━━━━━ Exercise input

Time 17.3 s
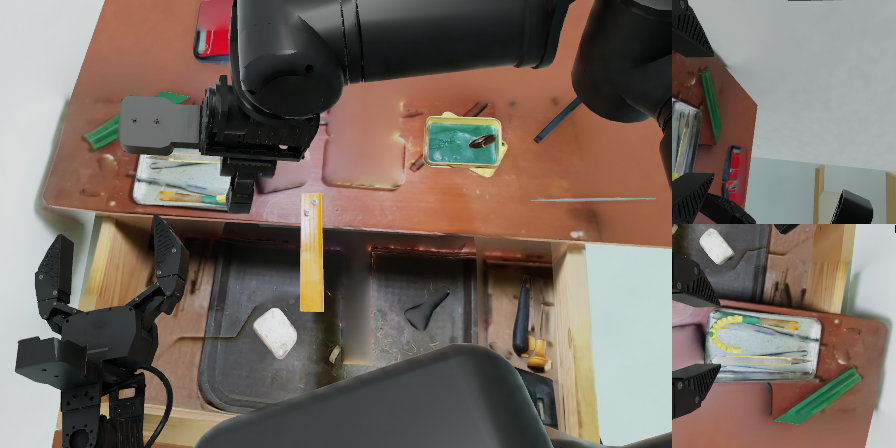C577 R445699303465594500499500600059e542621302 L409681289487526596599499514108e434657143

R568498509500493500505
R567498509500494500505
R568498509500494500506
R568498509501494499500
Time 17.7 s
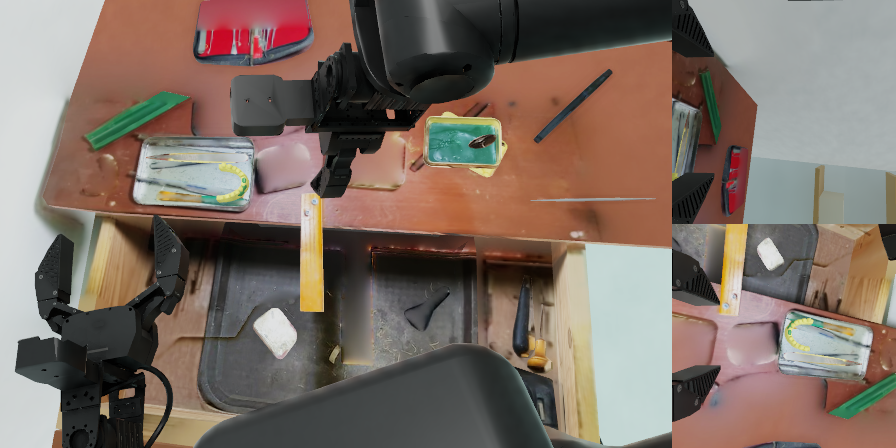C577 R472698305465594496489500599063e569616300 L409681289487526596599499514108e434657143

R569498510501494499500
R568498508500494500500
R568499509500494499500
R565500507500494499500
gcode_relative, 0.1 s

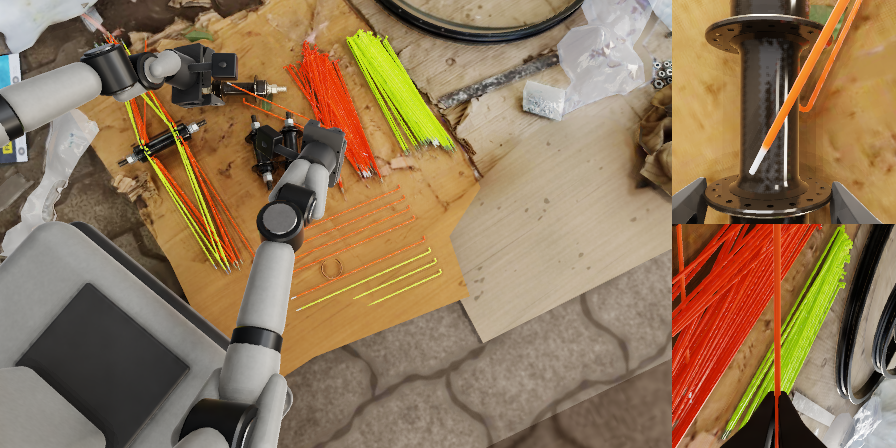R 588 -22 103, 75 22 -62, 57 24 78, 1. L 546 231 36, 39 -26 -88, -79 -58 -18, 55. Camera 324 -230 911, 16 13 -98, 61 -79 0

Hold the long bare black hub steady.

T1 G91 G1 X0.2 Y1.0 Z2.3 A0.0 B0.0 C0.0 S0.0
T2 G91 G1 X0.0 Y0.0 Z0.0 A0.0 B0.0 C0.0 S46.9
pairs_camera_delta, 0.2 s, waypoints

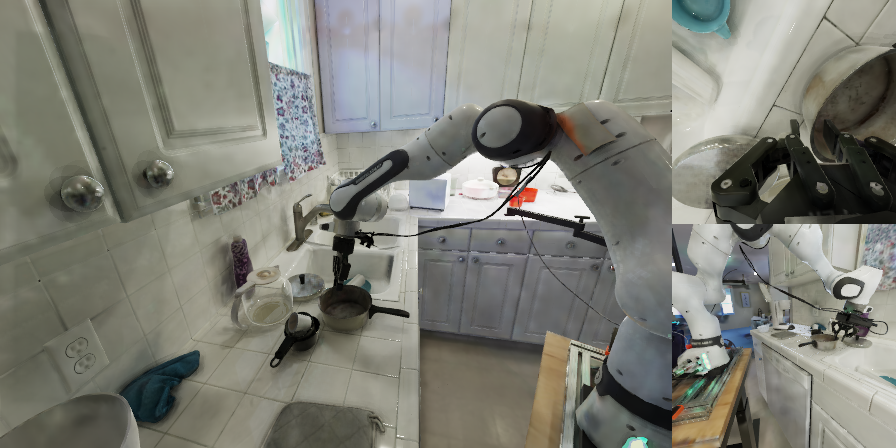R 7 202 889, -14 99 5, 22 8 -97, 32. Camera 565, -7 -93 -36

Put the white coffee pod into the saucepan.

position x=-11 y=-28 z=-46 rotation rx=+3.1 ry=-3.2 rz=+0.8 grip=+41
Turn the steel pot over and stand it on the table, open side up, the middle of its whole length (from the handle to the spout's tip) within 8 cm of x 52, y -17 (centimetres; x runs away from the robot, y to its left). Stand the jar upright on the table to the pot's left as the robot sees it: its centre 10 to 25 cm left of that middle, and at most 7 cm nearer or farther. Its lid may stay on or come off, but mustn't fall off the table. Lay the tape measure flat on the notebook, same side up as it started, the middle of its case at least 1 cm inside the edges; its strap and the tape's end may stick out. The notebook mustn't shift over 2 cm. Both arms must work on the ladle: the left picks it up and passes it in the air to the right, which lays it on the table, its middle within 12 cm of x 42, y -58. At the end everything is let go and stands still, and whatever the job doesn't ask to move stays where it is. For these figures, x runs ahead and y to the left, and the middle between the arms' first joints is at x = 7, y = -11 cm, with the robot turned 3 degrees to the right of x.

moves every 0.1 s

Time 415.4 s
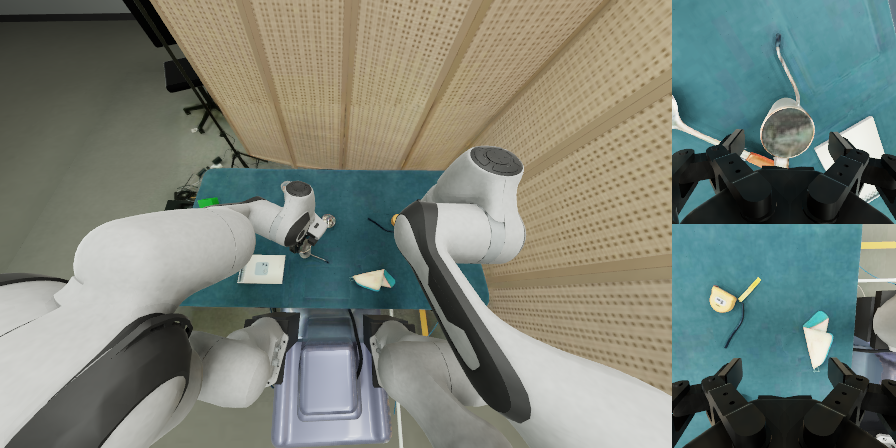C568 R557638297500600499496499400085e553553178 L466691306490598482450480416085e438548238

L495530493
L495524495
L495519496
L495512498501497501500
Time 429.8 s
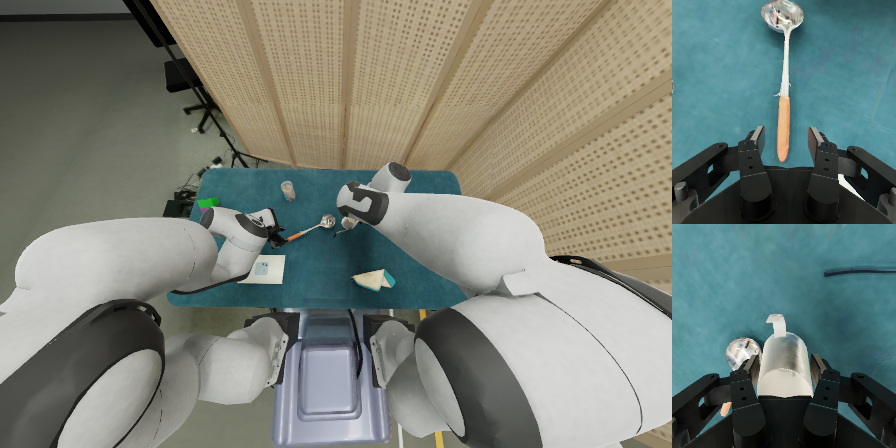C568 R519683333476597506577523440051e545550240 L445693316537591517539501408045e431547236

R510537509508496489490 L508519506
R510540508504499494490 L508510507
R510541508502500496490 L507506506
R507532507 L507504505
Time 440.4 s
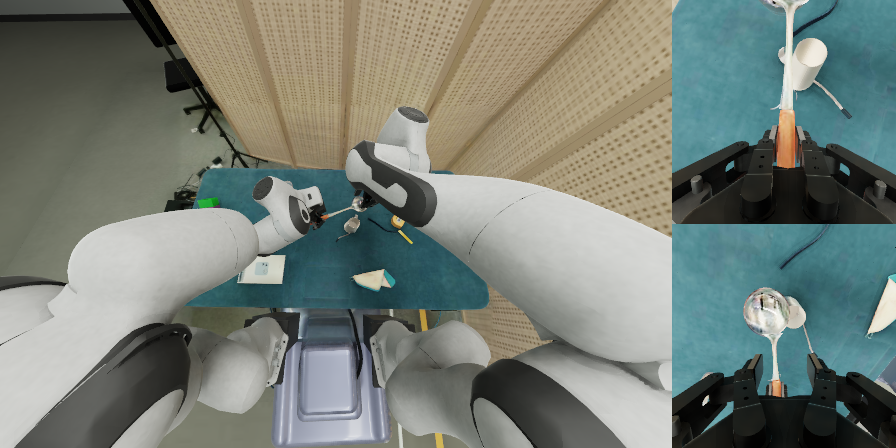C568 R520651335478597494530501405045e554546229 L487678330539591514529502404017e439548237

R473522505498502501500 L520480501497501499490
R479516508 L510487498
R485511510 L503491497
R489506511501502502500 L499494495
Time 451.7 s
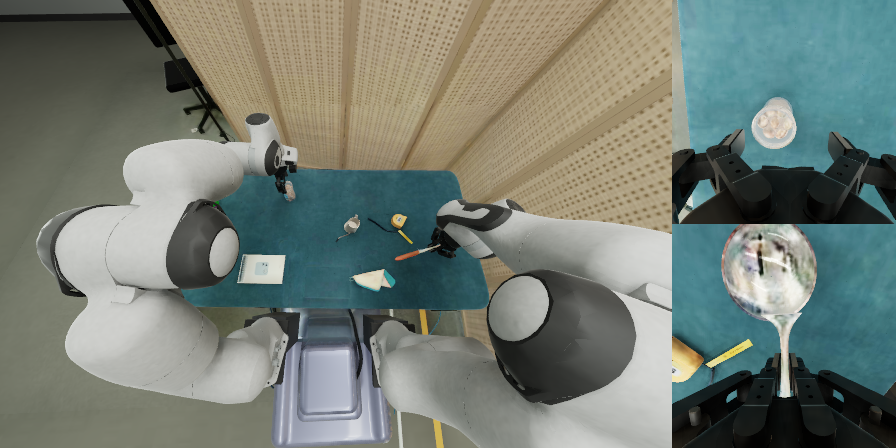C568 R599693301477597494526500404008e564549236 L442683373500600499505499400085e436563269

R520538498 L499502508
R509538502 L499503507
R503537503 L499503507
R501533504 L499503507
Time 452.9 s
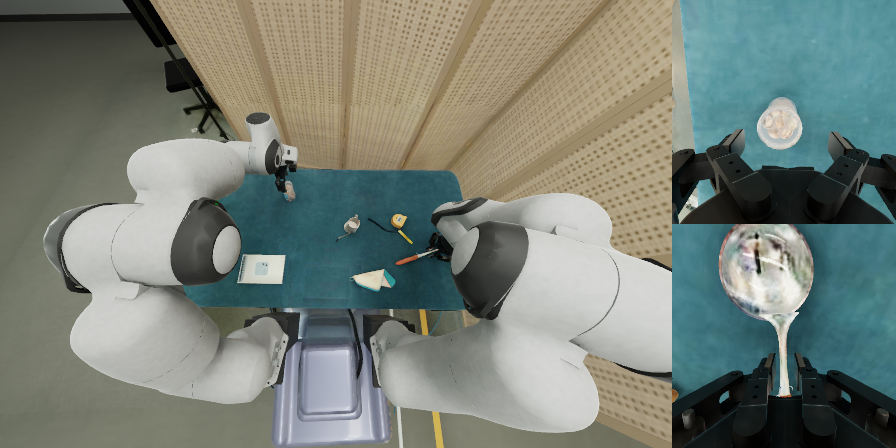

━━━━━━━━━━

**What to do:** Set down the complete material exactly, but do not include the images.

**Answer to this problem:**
Time 17.3 s
C577 R445699303465594500499500600059e542621302 L409681289487526596599499514108e434657143

R568498509500493500505
R567498509500494500505
R568498509500494500506
R568498509501494499500
Time 17.7 s
C577 R472698305465594496489500599063e569616300 L409681289487526596599499514108e434657143

R569498510501494499500
R568498508500494500500
R568499509500494499500
R565500507500494499500
gcode_relative, 0.1 s

R 588 -22 103, 75 22 -62, 57 24 78, 1. L 546 231 36, 39 -26 -88, -79 -58 -18, 55. Camera 324 -230 911, 16 13 -98, 61 -79 0

Hold the long bare black hub steady.

T1 G91 G1 X0.2 Y1.0 Z2.3 A0.0 B0.0 C0.0 S0.0
T2 G91 G1 X0.0 Y0.0 Z0.0 A0.0 B0.0 C0.0 S46.9
pairs_camera_delta, 0.2 s, waypoints

R 7 202 889, -14 99 5, 22 8 -97, 32. Camera 565, -7 -93 -36

Put the white coffee pod into the saucepan.

position x=-11 y=-28 z=-46 rotation rx=+3.1 ry=-3.2 rz=+0.8 grip=+41
Turn the steel pot over and stand it on the table, open side up, the middle of its whole length (from the handle to the spout's tip) within 8 cm of x 52, y -17 (centimetres; x runs away from the robot, y to its left). Stand the jar upright on the table to the pot's left as the robot sees it: its centre 10 to 25 cm left of that middle, and at most 7 cm nearer or farther. Its lid may stay on or come off, but mustn't fall off the table. Lay the tape measure flat on the notebook, same side up as it started, the middle of its case at least 1 cm inside the edges; its strap and the tape's end may stick out. The notebook mustn't shift over 2 cm. Both arms must work on the ladle: the left picks it up and passes it in the air to the right, which lays it on the table, its middle within 12 cm of x 42, y -58. At the end everything is let go and stands still, and whatever the job doesn't ask to move stays where it is. For these figures, x runs ahead and y to the left, and the middle between the arms' first joints is at x = 7, y = -11 cm, with the robot turned 3 degrees to the right of x.

moves every 0.1 s

Time 415.4 s
C568 R557638297500600499496499400085e553553178 L466691306490598482450480416085e438548238

L495530493
L495524495
L495519496
L495512498501497501500
Time 429.8 s
C568 R519683333476597506577523440051e545550240 L445693316537591517539501408045e431547236

R510537509508496489490 L508519506
R510540508504499494490 L508510507
R510541508502500496490 L507506506
R507532507 L507504505
Time 440.4 s
C568 R520651335478597494530501405045e554546229 L487678330539591514529502404017e439548237

R473522505498502501500 L520480501497501499490
R479516508 L510487498
R485511510 L503491497
R489506511501502502500 L499494495
Time 451.7 s
C568 R599693301477597494526500404008e564549236 L442683373500600499505499400085e436563269

R520538498 L499502508
R509538502 L499503507
R503537503 L499503507
R501533504 L499503507
Time 452.9 s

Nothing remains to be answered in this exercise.